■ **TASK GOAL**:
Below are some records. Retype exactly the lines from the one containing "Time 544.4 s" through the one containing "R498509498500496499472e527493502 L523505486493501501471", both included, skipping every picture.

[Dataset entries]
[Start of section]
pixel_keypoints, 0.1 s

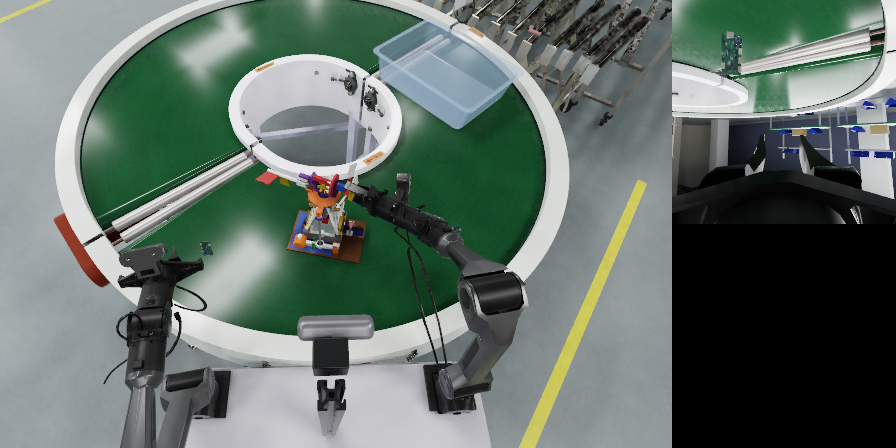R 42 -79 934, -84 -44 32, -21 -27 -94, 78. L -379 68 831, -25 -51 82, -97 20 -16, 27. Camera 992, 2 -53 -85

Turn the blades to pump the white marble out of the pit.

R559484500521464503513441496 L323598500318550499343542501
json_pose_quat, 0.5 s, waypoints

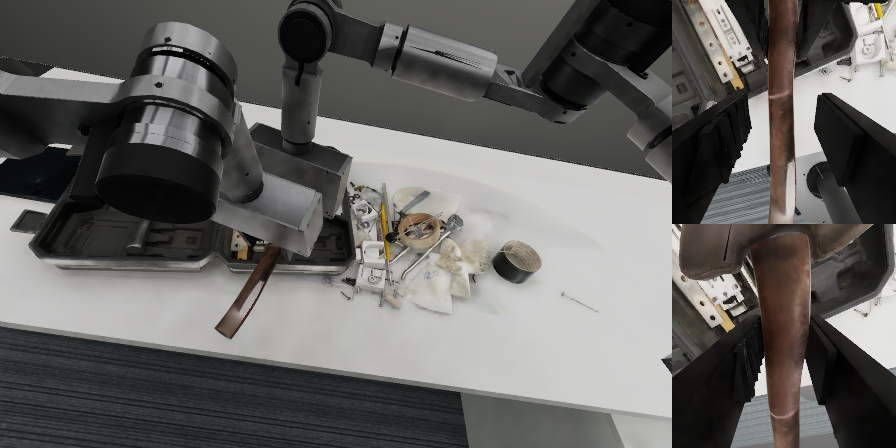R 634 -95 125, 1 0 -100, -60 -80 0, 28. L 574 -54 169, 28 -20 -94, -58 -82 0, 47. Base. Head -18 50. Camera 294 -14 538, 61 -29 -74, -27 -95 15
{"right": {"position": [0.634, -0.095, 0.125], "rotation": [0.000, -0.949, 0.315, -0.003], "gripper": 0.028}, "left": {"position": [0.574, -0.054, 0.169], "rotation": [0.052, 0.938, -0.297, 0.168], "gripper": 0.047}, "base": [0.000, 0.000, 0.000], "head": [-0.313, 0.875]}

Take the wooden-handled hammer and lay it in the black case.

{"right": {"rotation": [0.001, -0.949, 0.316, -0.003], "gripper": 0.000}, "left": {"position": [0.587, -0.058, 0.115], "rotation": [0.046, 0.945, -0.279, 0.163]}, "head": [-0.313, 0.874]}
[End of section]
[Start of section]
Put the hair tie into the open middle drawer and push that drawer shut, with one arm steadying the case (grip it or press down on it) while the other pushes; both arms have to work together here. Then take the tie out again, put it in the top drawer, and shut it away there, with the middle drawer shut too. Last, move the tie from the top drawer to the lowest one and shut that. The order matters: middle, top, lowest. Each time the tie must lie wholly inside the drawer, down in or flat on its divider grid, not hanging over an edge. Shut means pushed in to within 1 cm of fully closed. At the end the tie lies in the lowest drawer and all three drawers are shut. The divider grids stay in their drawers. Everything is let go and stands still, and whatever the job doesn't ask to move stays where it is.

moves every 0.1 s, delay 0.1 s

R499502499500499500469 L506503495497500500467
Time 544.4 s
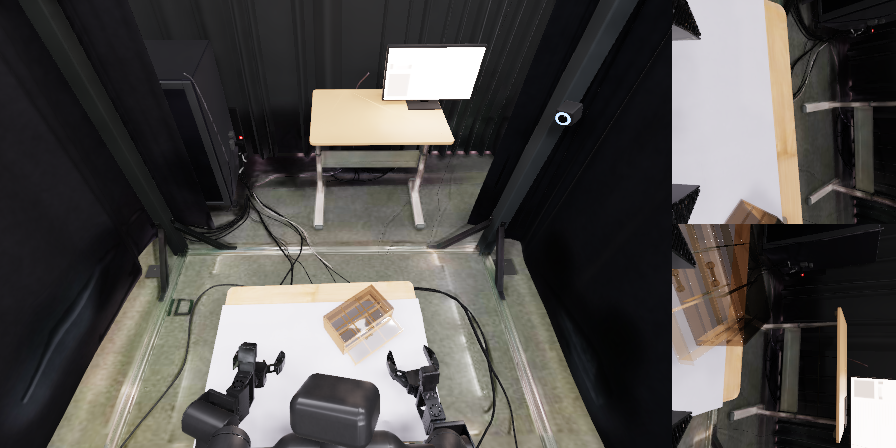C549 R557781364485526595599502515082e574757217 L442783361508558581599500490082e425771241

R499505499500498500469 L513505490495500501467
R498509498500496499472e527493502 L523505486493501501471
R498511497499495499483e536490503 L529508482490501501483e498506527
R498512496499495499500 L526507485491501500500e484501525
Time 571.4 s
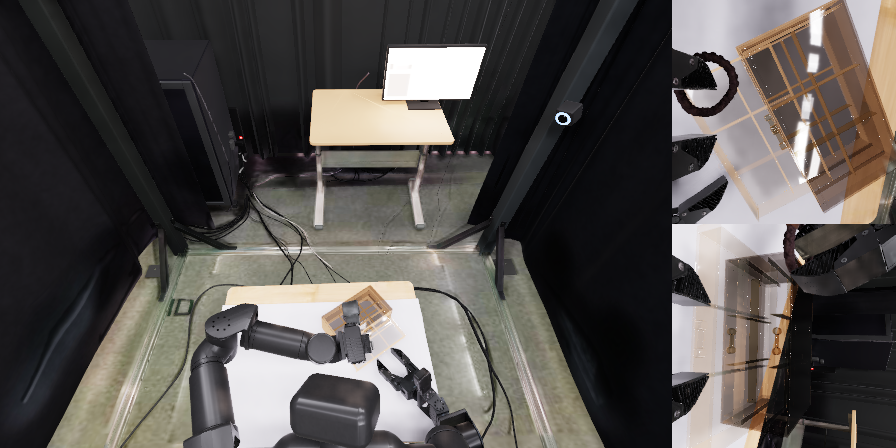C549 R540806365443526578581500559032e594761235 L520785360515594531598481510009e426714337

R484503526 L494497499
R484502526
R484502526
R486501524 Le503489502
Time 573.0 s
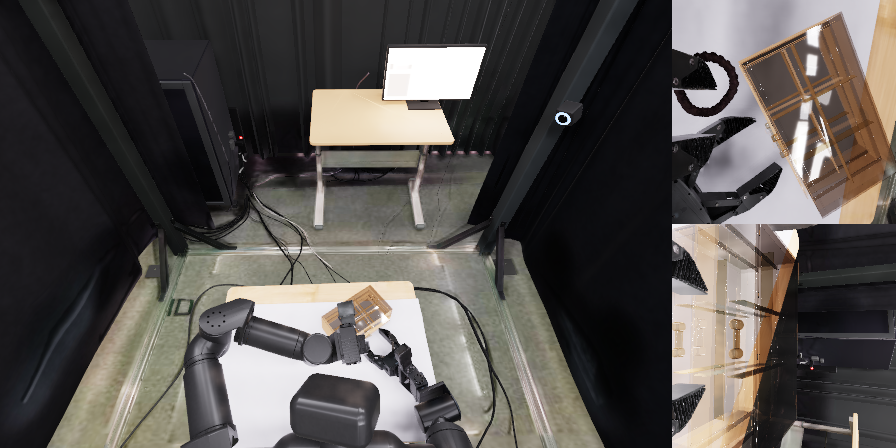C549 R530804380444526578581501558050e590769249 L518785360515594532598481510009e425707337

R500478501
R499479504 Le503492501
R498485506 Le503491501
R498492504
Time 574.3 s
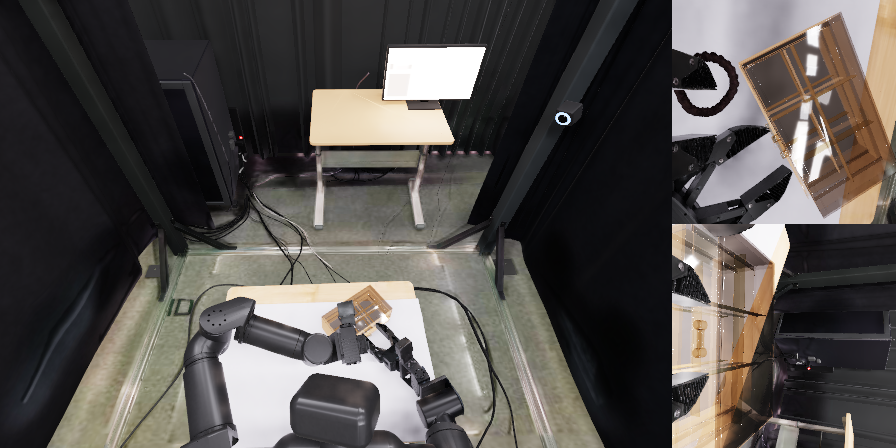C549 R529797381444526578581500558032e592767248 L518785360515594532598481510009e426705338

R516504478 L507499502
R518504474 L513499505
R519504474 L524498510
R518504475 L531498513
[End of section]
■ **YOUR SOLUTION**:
Time 544.4 s
C549 R557781364485526595599502515082e574757217 L442783361508558581599500490082e425771241

R499505499500498500469 L513505490495500501467
R498509498500496499472e527493502 L523505486493501501471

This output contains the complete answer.